Yesterday I was talking to a girl and asked her for her phone number. Once she gave it to me we realized that we got exact same last four digits. Hence out of a 8 digit phone number the last 4 digits were same. She commented that maybe it’s a strong connection and then asked “What is the probability of that happening?”

Now, I haven’t done any maths (let alone probability) in a long time.

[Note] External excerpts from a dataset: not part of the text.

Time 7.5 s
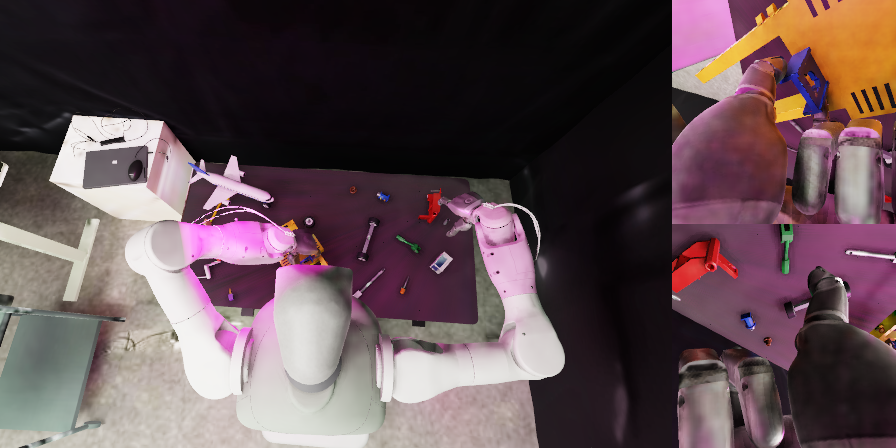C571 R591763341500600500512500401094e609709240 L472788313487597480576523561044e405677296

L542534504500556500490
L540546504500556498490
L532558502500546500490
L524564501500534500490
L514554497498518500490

Can someone help me understand?

I think its $$\frac{1}{10} \times \frac{1}{10} \times \frac{1}{10} \times \frac{1}{10}$$, as each of the last 4 digits are unique. This translates to a $$0.01\%$$ chance.

Is this correct?

• That probability assumes that all 8 digit phone numbers are accounted for in the sample space. If you could guarantee that all numbers, from 00000000 to 99999999 are in use, then yes, your probability would be .01% since your sample space would include 100,000,000 and the numbers of the form $abcdxxxx$ are 10,000. – Eleven-Eleven Apr 17 '14 at 1:50
• @Eleven-Eleven thanks :-) I get your explanation . maybe you should have this as an answer :) – rockstar Apr 17 '14 at 1:52

Imagine I met someone new, and after we exchanged phone numbers, we noticed that they had the same first four digits. Wow! There’s only a 0.01% chance of that. What if our phone numbers had ended in $5463$ and $3645$, respectively? Wow! Those are the reverse of each other. That’s a rare coincidence. What if they were $1087$ and $9812$, which differ by exactly $8888$? Wow! That’s amazing! Maybe the eight digits of my number add up to 37, and that’s what his digits add up to. Not quite as rare, but still unusual.